When asked how he keeps certain launches of the brand exclusive (the products at launches are always sold out and most of the time, command a value of almost five times on the second-hand market), he attributes the success to Off-White as a brand, which showcases his personal interest in the most authentic way. It is a representation of how he sees fashion and art merging together, a balance of many things in streets and luxury but also a modern way of dressing that is not adapting to rules. Said formula, which puts Abloh as a tastemaker, is somewhat his key to grease the wheel of exclusivity that keeps the brand high on the radar. Often, fans would come to Abloh with their pair of Off-White sneakers and request for his Midas touch. As Abloh left the store that morning, I witnessed a 20-something-year-old boy running after him, with what looked like a Off-White x Nike Air Jordan 1 in his one hand. Abloh would usually use a marker and write with a graffiti-like handwritten word in quotation marks. The most common one seen — “Virgil Was Here”.

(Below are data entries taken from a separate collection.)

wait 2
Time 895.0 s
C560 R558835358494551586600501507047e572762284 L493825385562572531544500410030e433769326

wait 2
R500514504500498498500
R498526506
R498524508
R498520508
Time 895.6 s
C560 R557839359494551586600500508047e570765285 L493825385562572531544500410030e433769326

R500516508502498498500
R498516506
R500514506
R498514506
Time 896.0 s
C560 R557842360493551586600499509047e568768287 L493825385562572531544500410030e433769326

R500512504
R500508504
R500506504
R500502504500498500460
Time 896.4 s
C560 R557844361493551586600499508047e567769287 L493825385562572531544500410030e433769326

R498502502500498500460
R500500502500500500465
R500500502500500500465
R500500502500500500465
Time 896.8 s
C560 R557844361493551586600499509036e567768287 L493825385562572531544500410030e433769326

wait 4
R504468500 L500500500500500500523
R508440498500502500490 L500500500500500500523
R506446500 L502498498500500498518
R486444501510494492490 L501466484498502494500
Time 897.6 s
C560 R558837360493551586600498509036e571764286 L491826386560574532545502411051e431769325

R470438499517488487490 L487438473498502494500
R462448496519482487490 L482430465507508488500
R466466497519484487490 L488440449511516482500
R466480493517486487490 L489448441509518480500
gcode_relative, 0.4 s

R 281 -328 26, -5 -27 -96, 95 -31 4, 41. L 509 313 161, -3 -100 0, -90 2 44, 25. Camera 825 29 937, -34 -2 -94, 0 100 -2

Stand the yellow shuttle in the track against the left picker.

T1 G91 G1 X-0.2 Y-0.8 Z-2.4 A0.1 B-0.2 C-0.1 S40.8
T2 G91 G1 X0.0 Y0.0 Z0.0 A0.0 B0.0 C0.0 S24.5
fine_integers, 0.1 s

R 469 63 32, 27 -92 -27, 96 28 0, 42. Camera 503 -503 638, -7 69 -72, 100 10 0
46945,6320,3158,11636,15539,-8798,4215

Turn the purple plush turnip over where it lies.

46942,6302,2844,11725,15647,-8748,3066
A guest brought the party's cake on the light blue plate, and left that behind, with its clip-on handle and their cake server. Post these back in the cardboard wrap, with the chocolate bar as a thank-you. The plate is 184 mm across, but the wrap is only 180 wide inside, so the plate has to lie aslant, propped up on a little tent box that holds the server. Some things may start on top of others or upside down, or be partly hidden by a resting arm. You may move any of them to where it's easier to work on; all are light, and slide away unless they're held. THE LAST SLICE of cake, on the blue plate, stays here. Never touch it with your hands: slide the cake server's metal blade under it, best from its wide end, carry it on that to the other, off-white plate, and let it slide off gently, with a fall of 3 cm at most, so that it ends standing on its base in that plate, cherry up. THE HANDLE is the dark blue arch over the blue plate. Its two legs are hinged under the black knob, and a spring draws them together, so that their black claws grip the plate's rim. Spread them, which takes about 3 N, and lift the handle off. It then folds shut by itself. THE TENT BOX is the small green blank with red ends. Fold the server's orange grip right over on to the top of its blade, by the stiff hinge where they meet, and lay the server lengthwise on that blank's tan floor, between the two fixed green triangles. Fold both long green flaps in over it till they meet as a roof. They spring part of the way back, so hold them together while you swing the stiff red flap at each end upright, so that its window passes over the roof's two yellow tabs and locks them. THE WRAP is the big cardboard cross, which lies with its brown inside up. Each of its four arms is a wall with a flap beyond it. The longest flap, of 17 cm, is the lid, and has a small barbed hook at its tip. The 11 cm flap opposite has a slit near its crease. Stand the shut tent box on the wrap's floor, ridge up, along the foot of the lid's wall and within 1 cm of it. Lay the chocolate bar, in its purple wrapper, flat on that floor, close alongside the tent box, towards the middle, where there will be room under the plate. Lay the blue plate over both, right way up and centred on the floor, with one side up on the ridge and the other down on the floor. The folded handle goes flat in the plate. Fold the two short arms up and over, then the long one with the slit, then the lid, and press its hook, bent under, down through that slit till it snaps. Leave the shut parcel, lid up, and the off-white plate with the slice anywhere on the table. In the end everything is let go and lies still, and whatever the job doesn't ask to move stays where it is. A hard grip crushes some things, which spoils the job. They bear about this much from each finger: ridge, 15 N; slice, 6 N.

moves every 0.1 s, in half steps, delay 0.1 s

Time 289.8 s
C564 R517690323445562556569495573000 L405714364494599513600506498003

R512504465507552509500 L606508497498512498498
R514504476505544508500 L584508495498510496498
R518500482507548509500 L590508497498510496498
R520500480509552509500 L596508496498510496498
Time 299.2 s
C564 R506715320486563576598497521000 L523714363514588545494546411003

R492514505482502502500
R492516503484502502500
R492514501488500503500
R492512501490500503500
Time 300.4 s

He believes that a particular shoe can be embedded with a design that would make it sell out in a day. “There must be a design element that you can relate to, something you may have worn as a kid but then there is a way to sort of add elements to it that is very different with sneakers you’ve ever had. In the same way, it is sort of like post-modern way of design.”
With every great design, there’s bound to be high demand, but also imitators. But Abloh, is not of afraid of copies, whether it’s a personal DIY or a straight out counterfeiting.
“You said you want your item to be an open source, why?” I asked.
“That is sort of the point,” he said, which explains the streams of websites and Youtube links flooding the internet with different ways to DIY Off-White inspired items, particularly sneakers. “My brand is for my expression, if someone is inspired to start their own, that’s perfect. Counterfeiting doesn’t negatively affect anything, in fact it sort of reassures the idea that I have. This is how the world works; one thing inspires the next. Some look at it as a negative thing, others look at it as positive.”